U.S. soldier pleads guilty to murdering 16 Afghan civilians

TACOMA, Wash.,  (Reuters) – A U.S. Army sergeant who killed 16 Afghan civilians in cold blood last year pleaded guilty yesterday to premeditated murder and other charges under a deal with military prosecutors to avoid the death penalty.

Staff Sergeant Robert Bales, a decorated veteran of four combat tours in Iraq and Afghanistan, admitted to roaming off his Army post in the Afghan province of Kandahar last March to gun down and set fire to unarmed villagers, mostly women and children, in attacks on their family compounds.

“As far as why, I’ve asked that question a million times since then,” Bales said, in a calm, steady voice, when asked by the judge for an explanation. “There is not a good reason in this world for why I did the horrible things that I did.”

The slayings marked the worst case of civilian slaughter blamed on a rogue U.S. soldier since the Vietnam War and further strained U.S.-Afghan relations after more than a decade of conflict in that country.

Bales, 39, now faces a maximum punishment of life in prison without the possibility of parole. A military jury will decide his sentence after further proceedings set to begin Aug. 19.

Prosecutors agreed not to seek the death penalty in return for Bales’ guilty plea to the murder charges he faced.

The presiding judge, Army Colonel Jeffery Nance, accepted the agreement at the end of a lengthy hearing during which Bales was required to recount the events in question and to convince the judge he understood his plea and the consequences of his acts.

Wearing a military dress uniform, Bales stood beside his lawyer, Emma Scanlan, as she entered guilty pleas on his behalf to 16 counts of premeditated murder, six counts of attempted murder and seven counts of assault, as well as to alcohol and drug charges.

Reading through the list of charges himself, one at a time, later in the hearing, Bales acknowledged that he committed 10 of the slayings by shooting and burning his victims and that he killed six others by gunshot only.
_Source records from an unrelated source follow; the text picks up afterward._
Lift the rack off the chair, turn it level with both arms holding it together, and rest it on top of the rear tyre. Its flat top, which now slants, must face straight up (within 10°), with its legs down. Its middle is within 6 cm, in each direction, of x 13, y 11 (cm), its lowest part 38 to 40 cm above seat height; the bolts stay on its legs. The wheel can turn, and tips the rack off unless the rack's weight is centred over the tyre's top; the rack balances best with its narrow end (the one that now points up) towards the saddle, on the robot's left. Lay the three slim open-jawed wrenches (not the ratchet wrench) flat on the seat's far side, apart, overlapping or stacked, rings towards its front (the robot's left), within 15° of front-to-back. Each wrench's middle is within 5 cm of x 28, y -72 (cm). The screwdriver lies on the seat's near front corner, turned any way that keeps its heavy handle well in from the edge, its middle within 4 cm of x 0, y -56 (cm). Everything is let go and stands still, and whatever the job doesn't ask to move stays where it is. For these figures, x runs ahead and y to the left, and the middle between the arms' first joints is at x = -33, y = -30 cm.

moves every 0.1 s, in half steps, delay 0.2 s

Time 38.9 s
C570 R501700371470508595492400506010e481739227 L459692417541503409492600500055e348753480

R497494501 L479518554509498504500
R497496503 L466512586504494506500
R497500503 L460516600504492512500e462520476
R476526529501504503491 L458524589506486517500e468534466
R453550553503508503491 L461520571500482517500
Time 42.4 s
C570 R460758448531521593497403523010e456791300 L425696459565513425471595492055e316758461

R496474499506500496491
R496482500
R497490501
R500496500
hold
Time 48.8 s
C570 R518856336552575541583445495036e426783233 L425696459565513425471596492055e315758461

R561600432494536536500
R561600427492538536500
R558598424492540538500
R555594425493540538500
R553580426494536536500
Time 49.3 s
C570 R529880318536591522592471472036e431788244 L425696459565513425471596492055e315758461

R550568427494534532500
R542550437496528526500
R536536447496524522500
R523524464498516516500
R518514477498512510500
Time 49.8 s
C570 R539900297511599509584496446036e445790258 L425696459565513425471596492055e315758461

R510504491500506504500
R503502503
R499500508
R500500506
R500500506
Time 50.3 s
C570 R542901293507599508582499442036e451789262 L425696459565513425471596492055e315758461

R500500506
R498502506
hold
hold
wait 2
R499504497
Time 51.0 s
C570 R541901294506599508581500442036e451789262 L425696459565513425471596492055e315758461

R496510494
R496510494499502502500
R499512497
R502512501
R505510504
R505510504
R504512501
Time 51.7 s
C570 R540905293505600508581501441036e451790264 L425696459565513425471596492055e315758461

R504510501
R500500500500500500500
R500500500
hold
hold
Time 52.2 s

“I then did kill her by shooting her with a firearm and burning her. This act was without legal justification,” he said during a matter-of-fact recitation of his crimes, delivered with no visible sign of emotion.

INTENT TO KILL

Asked by Nance if he had acted out of self-defense, or under orders, or whether he had any other legal justification to kill the 16 villagers, Bales replied, “No, sir.”

“Could you have avoided killing them if you wanted to?” the judge asked.